[Opinion] Does Quebec comply with the Canada Health Act with telemedicine?

As we saw a few years ago with the ancillary costs file, Quebec generally does not really have the choice of complying, willy-nilly, with the conditions set out in the Canada Health Act (CHA). , if it wants to benefit from federal health transfers. Recent events show that the Quebec government is counting on these transfers.

However, the current fragmented offer of telemedicine services in the public system, coupled with an obvious tolerance for the same services offered by certain private companies, could become a new source of friction between Ottawa and Quebec. It is in particular the conditions of comprehensiveness (coverage of all medically required services), accessibility (without financial or other obstacles) and universality (for the entire population) set by the LCS which could be in question. .

We can anticipate this prospect when reading the latest LCS application report (2020-2021), in which the Federal Minister of Health, Mr. Jean-Yves Duclos, declared that “care is care” and that his “interpretation of [Loi] adapt to changes in the health care system to ensure that regardless of how an insured service is delivered (i.e. virtually or in person), patients do not see each other not charge a fee for access.

So what about Quebec’s situation in this matter?

A certain “Far West” for the private sector

The “Health Plan” presented last spring by the Minister of Health and Social Services, Christian Dubé, clearly indicates a desire to rely on virtual care to increase the accessibility of services to the population, but it is sparing of details. on this subject.

As for Bill 11 introduced by the same minister and adopted last May, one of its objectives is to better regulate telemedicine, obviously in response to certain concerns raised by the Auditor General regarding various shortcomings observed during the pandemic. Thus, this bill and the draft regulation that accompanies it provide, in particular, for the right to face-to-face services for the patient and, as a corollary, the requirement for the person offering the service to have a “corridor of services” pre-established to promote the exercise of this right. The problem is that these conditions only apply to public services, thus excluding those offered by private platforms.

Furthermore, according to a regulatory amendment that came into force on 1er January 2023, private benefit plans will be able to include medical teleconsultation services, which would be the case, for example, with certain employers in the parapublic sector, according to what was recently made public. In other words, depending on whether or not a person holds a job in an organization offering such social benefits, he or she will or will not have privileged access to private medical services, by teleconsultation.

This same measure again opens the door to a certain mixed medical practice, public-private, which is not likely to encourage physicians’ working time entirely devoted to public services.

Meanwhile, in British Columbia, the body that exercises responsibilities similar to those of the Régie de l’assurance maladie du Québec (RAMQ) decided instead to seek an injunction against one of the major companies in the care sector. to put an end to practices that would grant privileged access to medical services for an annual fee billed to patients.

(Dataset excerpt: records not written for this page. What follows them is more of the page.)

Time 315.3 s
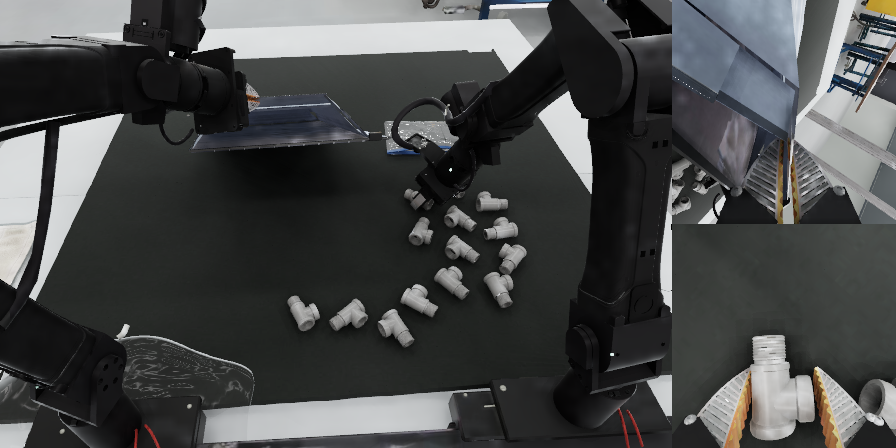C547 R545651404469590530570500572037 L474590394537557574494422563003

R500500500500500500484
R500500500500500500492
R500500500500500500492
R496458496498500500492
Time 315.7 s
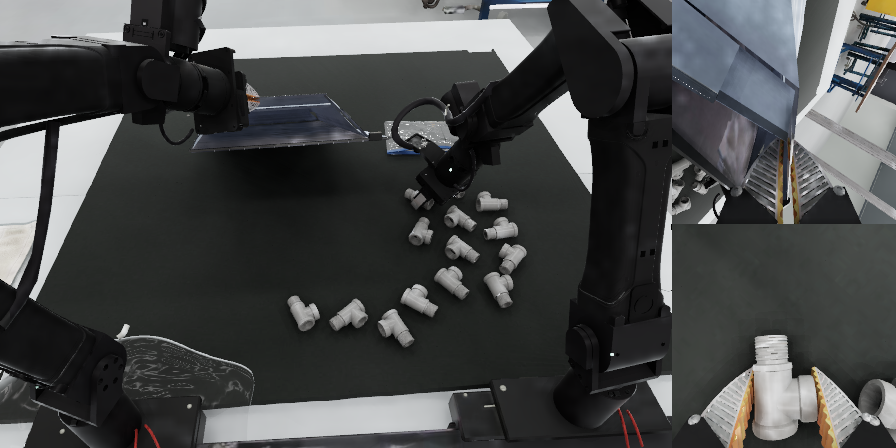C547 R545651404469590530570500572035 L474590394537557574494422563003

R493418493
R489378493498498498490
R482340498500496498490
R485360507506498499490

It should be noted that the development of the private sector does not only concern medical services, but those of all health professions. Thus, private companies can set up an extensive offer of teleconsultation services at the expense of patients, by recruiting specialized nurse practitioners, psychologists, nutritionists, etc.

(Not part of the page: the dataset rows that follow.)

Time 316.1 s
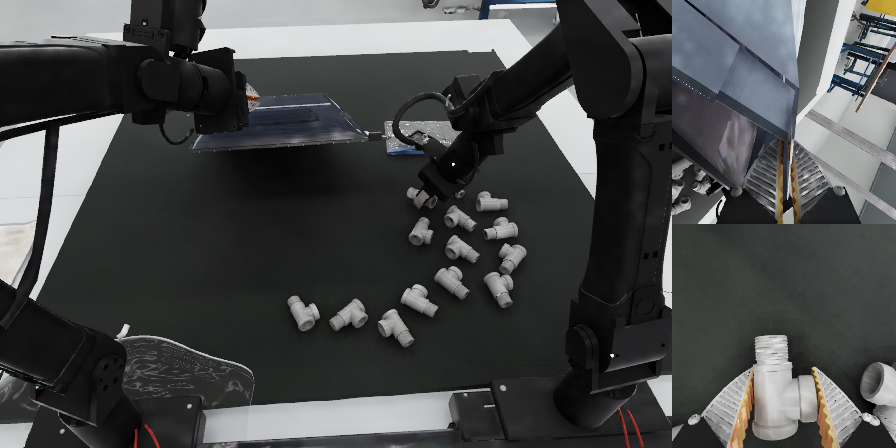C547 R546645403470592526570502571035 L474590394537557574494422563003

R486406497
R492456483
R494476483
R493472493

Finally, in the absence of a clear legal framework concerning teleconsultations carried out on an interprovincial basis, it is currently possible that these same private companies may seek to circumvent the rules enacted by the provinces, for example by freeing themselves from the regulations local professional. However, recent case law on the ethical level clearly illustrates the possible deviations of a professional practice which would be first and foremost oriented towards expeditious consultations, without adequate care for the patient.

Ensuring real and equitable access

The LCS does not prohibit private health services, neither in terms of delivery methods nor in terms of financing. It does, however, require provinces to make medically required services available to the general population, based on patient needs, rather than ability to pay or employment status. In the current state of affairs, therefore, it is not certain that the situation in Quebec complies with the conditions of the CHA.

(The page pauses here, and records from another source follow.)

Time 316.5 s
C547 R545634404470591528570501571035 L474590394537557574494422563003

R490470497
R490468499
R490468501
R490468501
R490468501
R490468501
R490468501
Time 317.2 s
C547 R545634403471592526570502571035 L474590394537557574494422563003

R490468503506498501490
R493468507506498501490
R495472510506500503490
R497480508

To correct the situation, Quebec could thus do like other provinces and cover, through the public health insurance plan, the costs of access to virtual care on private platforms. It can also choose to develop its own offer of telemedicine services within the public system, which seems to be the preferred option, but which is slow to materialize. A combination of these options would also be possible.

In all cases, a framework should be provided that will not only allow innovation, but also guarantee real equitable access to teleconsultation services for the entire population, by ensuring that all players, including those in the public or private sector, are subject to clear and consistent rules.